Preparation Time: 15 minutes
Cooking Time: 25 minutes
Serves 4
Ingredients
- 1 teaspoon vegetable oil
- 1 medium onion, peeled and chopped
- 2 carrots, chopped
- 1 leek, sliced
- 2 celery sticks, sliced
- 1 tin chopped tomatoes or 400g passata
- 1L reduced-salt vegetable stock
- 1 tablespoon tomato purée
- 50g sugar snap peas or green beans, sliced
- 50g frozen peas
- 40g dried pasta shapes
- 1.5 teaspoon dried mixed herbs
- 1 pinch ground black pepper
Method
- Heat the oil in a large saucepan. Add the onion, carrots, leek and celery, and fry gently for 3 or 4 minutes.

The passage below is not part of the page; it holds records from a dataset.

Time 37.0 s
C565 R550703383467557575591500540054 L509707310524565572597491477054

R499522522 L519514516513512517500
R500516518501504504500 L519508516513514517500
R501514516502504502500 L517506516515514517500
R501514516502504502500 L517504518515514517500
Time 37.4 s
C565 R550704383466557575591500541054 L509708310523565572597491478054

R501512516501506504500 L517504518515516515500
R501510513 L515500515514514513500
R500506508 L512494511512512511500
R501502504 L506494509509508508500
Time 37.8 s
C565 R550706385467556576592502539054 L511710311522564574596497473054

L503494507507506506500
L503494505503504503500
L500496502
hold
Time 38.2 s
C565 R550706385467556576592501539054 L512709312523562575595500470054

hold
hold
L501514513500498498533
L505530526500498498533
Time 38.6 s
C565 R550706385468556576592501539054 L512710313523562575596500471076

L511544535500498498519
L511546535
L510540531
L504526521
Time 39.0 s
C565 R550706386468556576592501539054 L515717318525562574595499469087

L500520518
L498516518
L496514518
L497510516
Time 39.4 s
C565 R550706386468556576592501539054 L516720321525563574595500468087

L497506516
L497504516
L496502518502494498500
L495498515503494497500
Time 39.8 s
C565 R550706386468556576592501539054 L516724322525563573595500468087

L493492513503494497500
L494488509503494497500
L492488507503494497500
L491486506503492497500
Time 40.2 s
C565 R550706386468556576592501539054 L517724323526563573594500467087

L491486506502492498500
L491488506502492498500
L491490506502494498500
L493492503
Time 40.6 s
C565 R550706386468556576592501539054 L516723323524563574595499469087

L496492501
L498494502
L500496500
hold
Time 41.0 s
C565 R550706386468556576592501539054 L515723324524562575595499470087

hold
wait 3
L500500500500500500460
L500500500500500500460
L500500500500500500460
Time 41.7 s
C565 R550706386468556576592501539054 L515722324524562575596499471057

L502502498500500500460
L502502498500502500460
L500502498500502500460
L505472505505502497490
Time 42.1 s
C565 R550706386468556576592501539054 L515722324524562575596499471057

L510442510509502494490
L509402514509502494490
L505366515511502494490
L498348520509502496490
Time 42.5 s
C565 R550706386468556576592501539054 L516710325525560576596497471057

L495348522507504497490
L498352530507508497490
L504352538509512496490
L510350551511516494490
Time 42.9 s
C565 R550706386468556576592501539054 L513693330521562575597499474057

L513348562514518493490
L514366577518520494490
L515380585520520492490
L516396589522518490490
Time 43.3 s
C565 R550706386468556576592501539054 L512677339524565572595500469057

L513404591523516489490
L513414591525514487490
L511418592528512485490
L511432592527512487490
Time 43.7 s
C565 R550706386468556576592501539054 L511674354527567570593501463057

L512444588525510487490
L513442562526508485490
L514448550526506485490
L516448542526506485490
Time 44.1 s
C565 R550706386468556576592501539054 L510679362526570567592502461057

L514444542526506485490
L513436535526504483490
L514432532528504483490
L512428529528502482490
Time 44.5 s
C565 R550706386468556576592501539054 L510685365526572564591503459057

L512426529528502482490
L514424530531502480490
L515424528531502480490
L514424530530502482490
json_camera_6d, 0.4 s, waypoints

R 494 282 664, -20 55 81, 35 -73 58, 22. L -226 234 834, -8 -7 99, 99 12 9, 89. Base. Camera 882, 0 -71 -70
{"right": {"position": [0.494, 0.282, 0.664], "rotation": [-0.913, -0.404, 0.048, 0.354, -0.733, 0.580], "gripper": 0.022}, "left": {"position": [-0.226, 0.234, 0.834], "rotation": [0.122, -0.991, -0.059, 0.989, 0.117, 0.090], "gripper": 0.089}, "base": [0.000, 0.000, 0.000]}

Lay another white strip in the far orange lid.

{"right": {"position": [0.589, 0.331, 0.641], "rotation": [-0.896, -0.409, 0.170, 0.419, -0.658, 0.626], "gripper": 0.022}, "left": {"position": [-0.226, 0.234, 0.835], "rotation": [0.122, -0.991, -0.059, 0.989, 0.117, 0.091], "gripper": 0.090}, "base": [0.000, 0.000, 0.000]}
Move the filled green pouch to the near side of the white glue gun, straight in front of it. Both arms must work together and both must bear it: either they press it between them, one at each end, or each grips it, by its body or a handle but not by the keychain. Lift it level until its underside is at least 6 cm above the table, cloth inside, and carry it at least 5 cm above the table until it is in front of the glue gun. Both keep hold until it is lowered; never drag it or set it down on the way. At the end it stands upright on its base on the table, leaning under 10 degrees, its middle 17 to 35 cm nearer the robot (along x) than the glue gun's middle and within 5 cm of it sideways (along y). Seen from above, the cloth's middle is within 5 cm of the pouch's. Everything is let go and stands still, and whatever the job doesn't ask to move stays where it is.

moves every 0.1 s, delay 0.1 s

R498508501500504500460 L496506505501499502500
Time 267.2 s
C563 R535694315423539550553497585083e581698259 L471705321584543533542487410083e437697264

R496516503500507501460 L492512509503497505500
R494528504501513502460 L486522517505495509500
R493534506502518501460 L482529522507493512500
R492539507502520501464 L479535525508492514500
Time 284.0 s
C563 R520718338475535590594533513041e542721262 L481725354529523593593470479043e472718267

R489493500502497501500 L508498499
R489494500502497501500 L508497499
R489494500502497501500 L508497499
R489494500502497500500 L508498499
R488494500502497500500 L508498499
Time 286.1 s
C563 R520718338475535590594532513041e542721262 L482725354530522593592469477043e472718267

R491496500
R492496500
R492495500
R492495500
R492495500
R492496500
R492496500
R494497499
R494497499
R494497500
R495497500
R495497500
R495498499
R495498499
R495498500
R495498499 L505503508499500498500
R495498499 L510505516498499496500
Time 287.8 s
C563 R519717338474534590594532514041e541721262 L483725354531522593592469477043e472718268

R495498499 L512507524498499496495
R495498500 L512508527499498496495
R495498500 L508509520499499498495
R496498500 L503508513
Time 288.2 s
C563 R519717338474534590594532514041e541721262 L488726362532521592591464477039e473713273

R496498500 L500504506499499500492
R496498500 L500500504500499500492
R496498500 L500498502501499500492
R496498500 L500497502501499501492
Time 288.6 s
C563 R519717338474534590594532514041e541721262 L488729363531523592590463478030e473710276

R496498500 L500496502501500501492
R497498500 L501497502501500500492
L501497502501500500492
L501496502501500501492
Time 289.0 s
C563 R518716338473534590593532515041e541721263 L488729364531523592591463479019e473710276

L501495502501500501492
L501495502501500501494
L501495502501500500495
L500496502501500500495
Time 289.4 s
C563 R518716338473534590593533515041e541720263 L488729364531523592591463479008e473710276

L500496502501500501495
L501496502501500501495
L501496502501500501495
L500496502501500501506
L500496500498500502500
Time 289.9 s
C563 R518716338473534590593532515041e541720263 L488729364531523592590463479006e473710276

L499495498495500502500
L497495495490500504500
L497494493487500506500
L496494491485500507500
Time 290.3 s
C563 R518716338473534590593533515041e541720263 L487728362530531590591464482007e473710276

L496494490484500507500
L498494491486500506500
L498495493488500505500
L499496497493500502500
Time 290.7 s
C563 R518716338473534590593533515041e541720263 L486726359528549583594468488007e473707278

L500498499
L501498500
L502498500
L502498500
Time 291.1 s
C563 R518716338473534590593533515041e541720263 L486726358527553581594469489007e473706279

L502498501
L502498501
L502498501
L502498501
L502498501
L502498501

- Add the tomatoes, tomato purée, beans, frozen peas and stock. Bring to the boil and add the pasta, herbs and pepper.
- Lower the heat and simmer for 15 minutes or until the pasta is cooked, stirring frequently to make sure the pasta doesn’t stick.
- Turn off the heat and leave to cool for a few minutes. Ladle into bowls and serve with a slice of wholemeal bread.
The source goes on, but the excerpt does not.